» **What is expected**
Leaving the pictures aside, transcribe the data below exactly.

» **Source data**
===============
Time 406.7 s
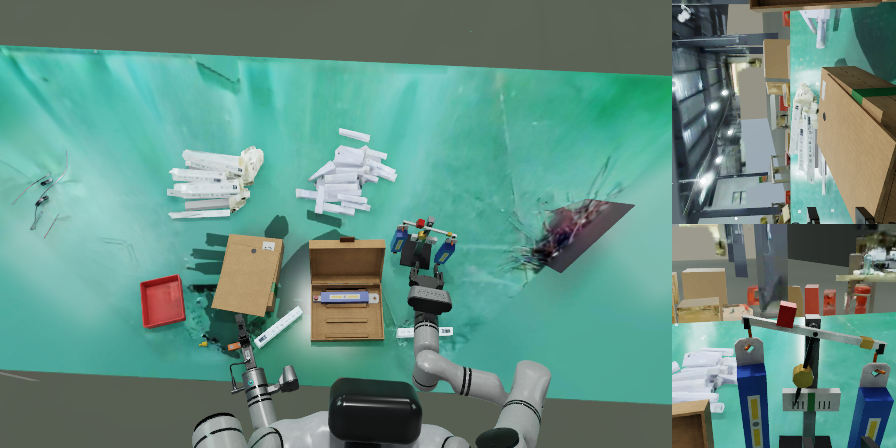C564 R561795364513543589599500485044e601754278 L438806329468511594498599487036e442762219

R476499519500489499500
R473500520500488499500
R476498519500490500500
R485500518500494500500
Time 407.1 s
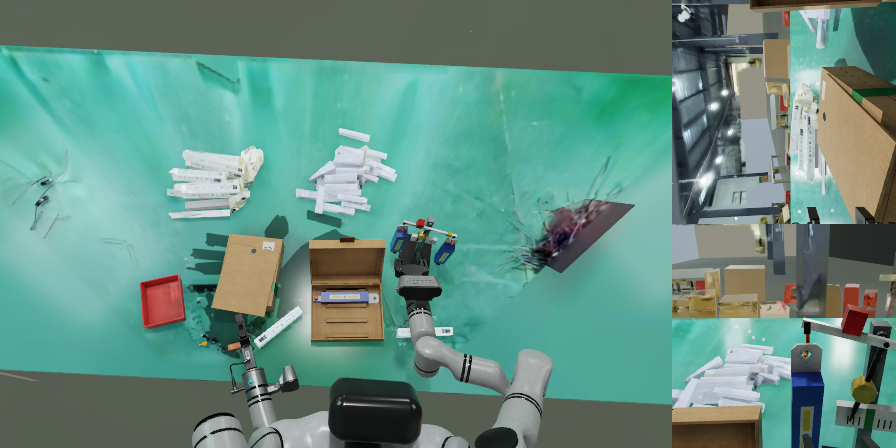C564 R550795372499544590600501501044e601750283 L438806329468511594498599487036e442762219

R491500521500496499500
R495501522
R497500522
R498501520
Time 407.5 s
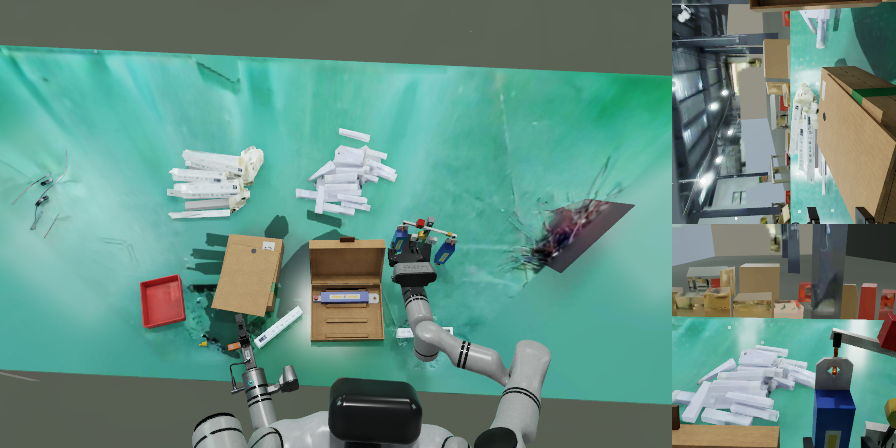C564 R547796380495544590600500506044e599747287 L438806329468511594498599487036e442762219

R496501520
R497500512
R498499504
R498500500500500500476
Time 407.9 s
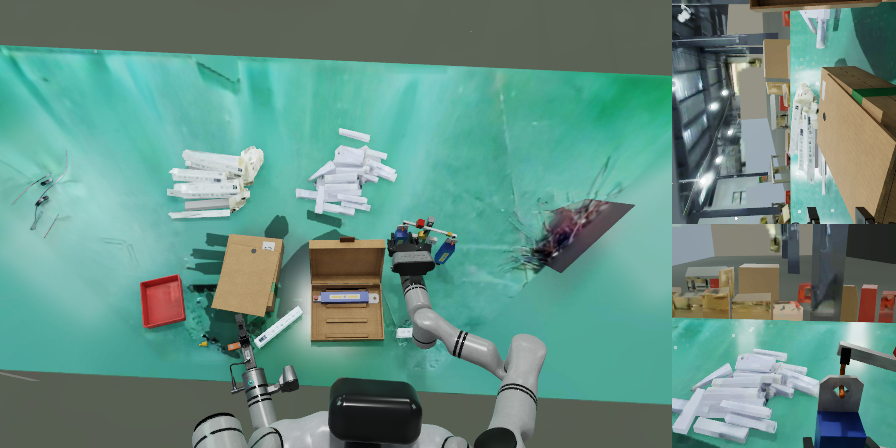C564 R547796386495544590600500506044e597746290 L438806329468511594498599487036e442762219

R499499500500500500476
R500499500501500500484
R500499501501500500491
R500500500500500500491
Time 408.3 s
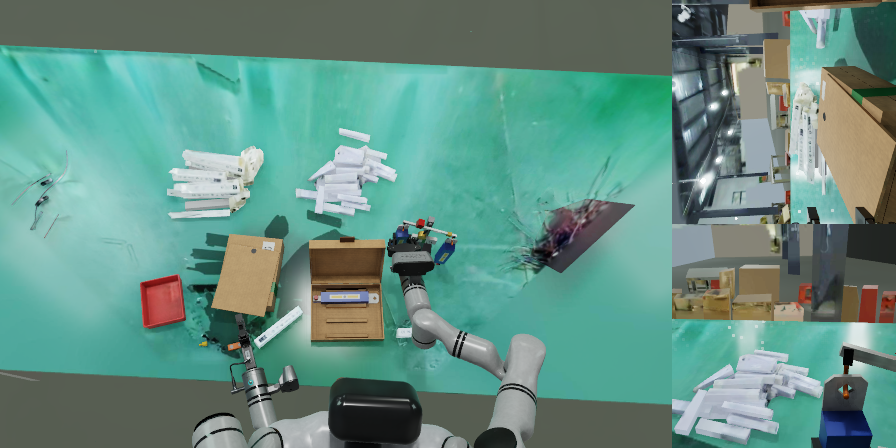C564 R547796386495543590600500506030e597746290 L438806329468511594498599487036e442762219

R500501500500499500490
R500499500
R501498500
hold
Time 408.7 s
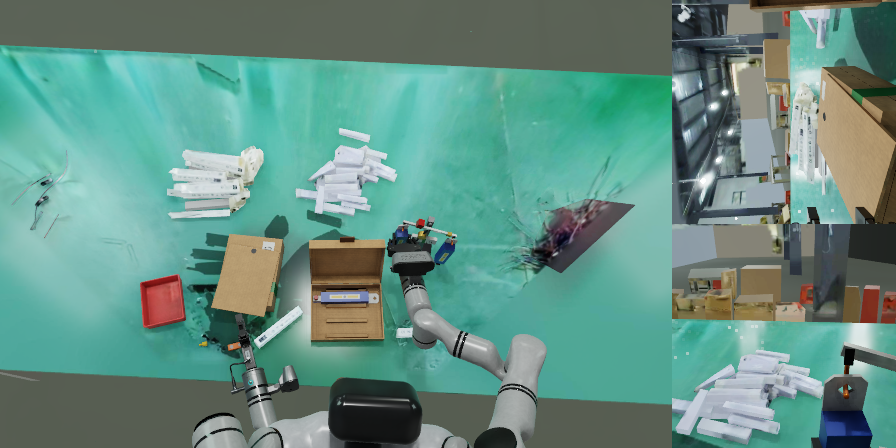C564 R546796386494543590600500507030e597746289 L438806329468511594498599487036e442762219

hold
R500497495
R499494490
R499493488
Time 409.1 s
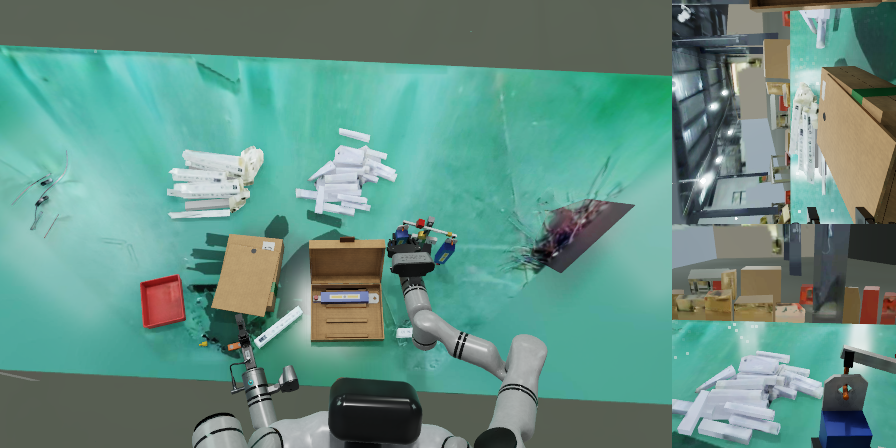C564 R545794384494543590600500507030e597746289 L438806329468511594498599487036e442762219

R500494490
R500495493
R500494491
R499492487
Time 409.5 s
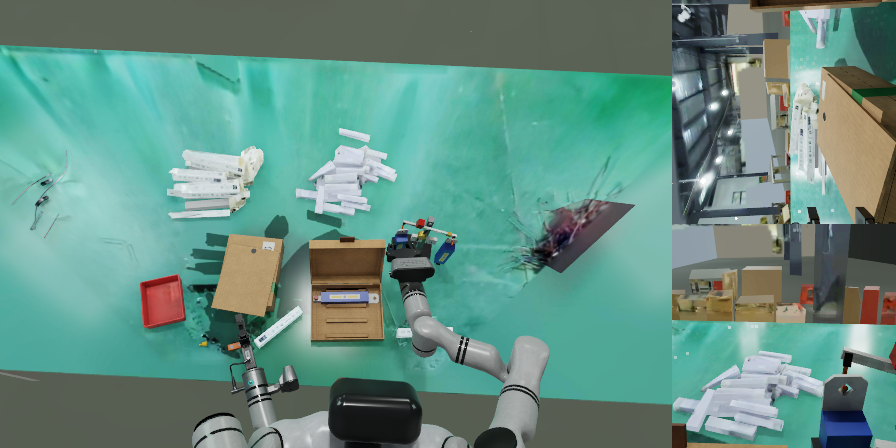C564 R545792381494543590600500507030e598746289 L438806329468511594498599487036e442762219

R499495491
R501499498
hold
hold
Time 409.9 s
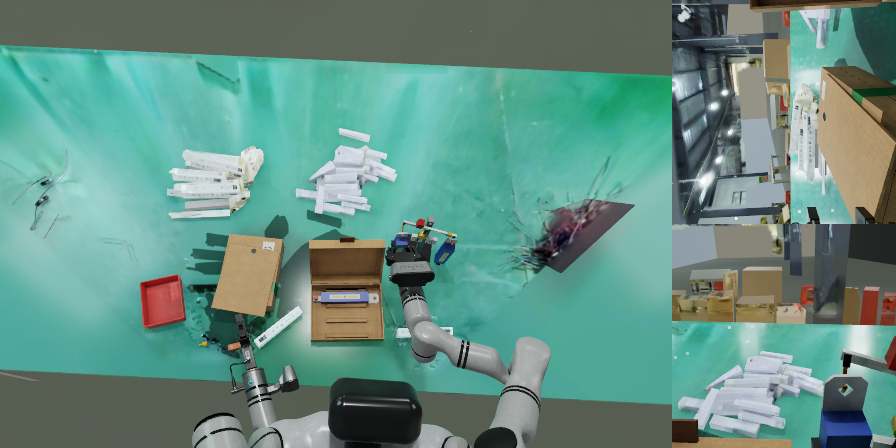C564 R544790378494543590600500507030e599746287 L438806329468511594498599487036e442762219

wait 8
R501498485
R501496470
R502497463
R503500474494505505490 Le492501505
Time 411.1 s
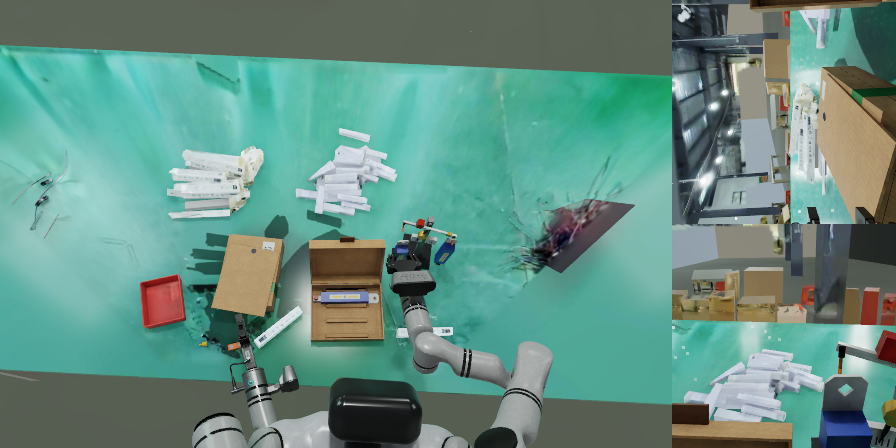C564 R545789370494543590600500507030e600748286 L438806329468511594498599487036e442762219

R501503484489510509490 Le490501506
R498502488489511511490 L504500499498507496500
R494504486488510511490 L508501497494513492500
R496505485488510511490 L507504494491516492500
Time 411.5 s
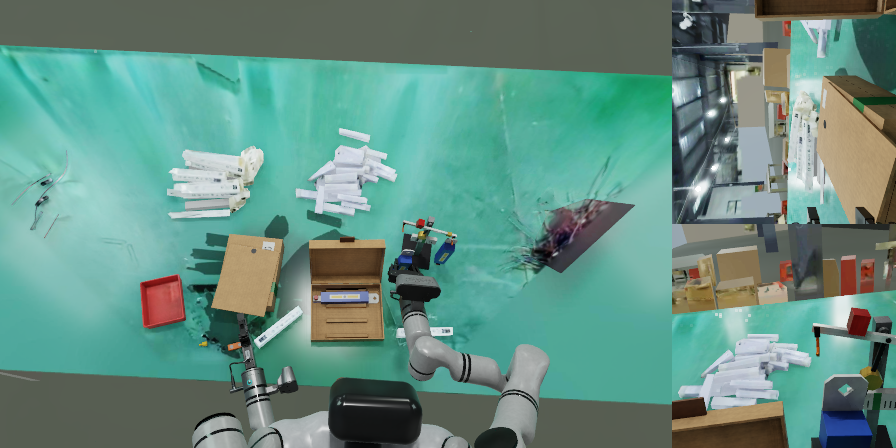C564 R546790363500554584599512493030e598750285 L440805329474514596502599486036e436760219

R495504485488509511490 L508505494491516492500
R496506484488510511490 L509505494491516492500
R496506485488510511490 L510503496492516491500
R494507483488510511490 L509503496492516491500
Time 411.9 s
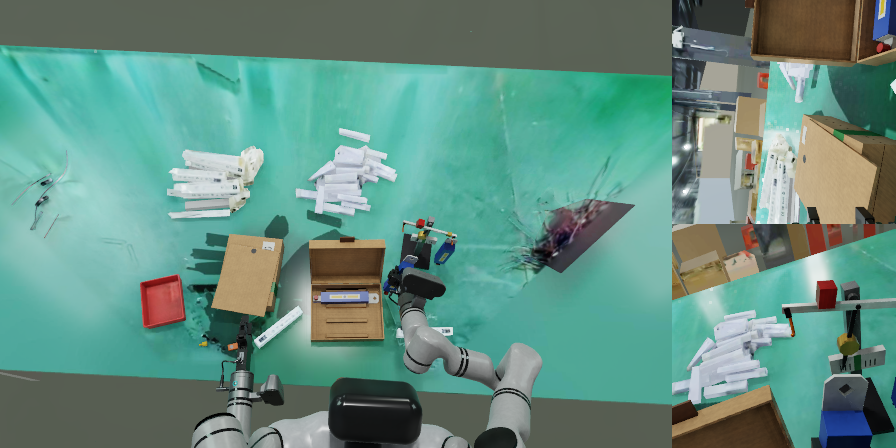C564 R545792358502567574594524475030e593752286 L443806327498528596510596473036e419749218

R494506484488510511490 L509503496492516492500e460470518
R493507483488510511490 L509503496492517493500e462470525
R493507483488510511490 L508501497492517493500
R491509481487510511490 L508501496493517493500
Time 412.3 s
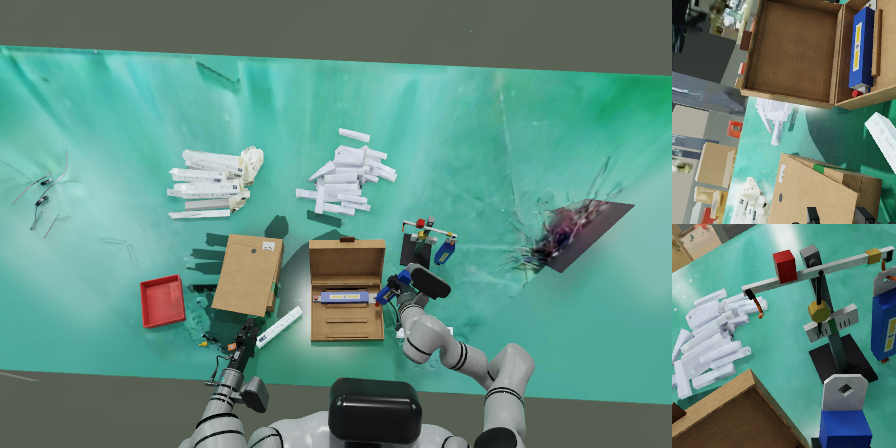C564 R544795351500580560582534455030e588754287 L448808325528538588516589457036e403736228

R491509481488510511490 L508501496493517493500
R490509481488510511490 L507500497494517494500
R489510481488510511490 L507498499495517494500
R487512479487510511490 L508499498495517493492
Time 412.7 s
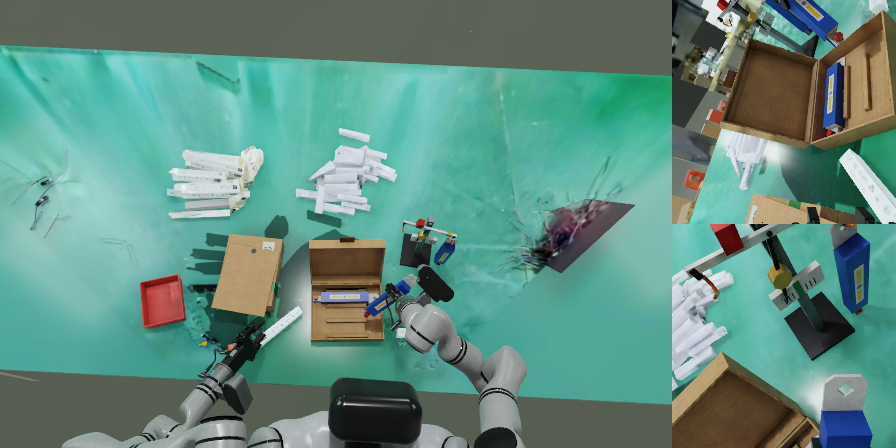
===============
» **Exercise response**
Time 406.7 s
C564 R561795364513543589599500485044e601754278 L438806329468511594498599487036e442762219

R476499519500489499500
R473500520500488499500
R476498519500490500500
R485500518500494500500
Time 407.1 s
C564 R550795372499544590600501501044e601750283 L438806329468511594498599487036e442762219

R491500521500496499500
R495501522
R497500522
R498501520
Time 407.5 s
C564 R547796380495544590600500506044e599747287 L438806329468511594498599487036e442762219

R496501520
R497500512
R498499504
R498500500500500500476
Time 407.9 s
C564 R547796386495544590600500506044e597746290 L438806329468511594498599487036e442762219

R499499500500500500476
R500499500501500500484
R500499501501500500491
R500500500500500500491
Time 408.3 s
C564 R547796386495543590600500506030e597746290 L438806329468511594498599487036e442762219

R500501500500499500490
R500499500
R501498500
hold
Time 408.7 s
C564 R546796386494543590600500507030e597746289 L438806329468511594498599487036e442762219

hold
R500497495
R499494490
R499493488
Time 409.1 s
C564 R545794384494543590600500507030e597746289 L438806329468511594498599487036e442762219

R500494490
R500495493
R500494491
R499492487
Time 409.5 s
C564 R545792381494543590600500507030e598746289 L438806329468511594498599487036e442762219

R499495491
R501499498
hold
hold
Time 409.9 s
C564 R544790378494543590600500507030e599746287 L438806329468511594498599487036e442762219

wait 8
R501498485
R501496470
R502497463
R503500474494505505490 Le492501505
Time 411.1 s
C564 R545789370494543590600500507030e600748286 L438806329468511594498599487036e442762219

R501503484489510509490 Le490501506
R498502488489511511490 L504500499498507496500
R494504486488510511490 L508501497494513492500
R496505485488510511490 L507504494491516492500
Time 411.5 s
C564 R546790363500554584599512493030e598750285 L440805329474514596502599486036e436760219

R495504485488509511490 L508505494491516492500
R496506484488510511490 L509505494491516492500
R496506485488510511490 L510503496492516491500
R494507483488510511490 L509503496492516491500
Time 411.9 s
C564 R545792358502567574594524475030e593752286 L443806327498528596510596473036e419749218

R494506484488510511490 L509503496492516492500e460470518
R493507483488510511490 L509503496492517493500e462470525
R493507483488510511490 L508501497492517493500
R491509481487510511490 L508501496493517493500
Time 412.3 s
C564 R544795351500580560582534455030e588754287 L448808325528538588516589457036e403736228

R491509481488510511490 L508501496493517493500
R490509481488510511490 L507500497494517494500
R489510481488510511490 L507498499495517494500
R487512479487510511490 L508499498495517493492
Time 412.7 s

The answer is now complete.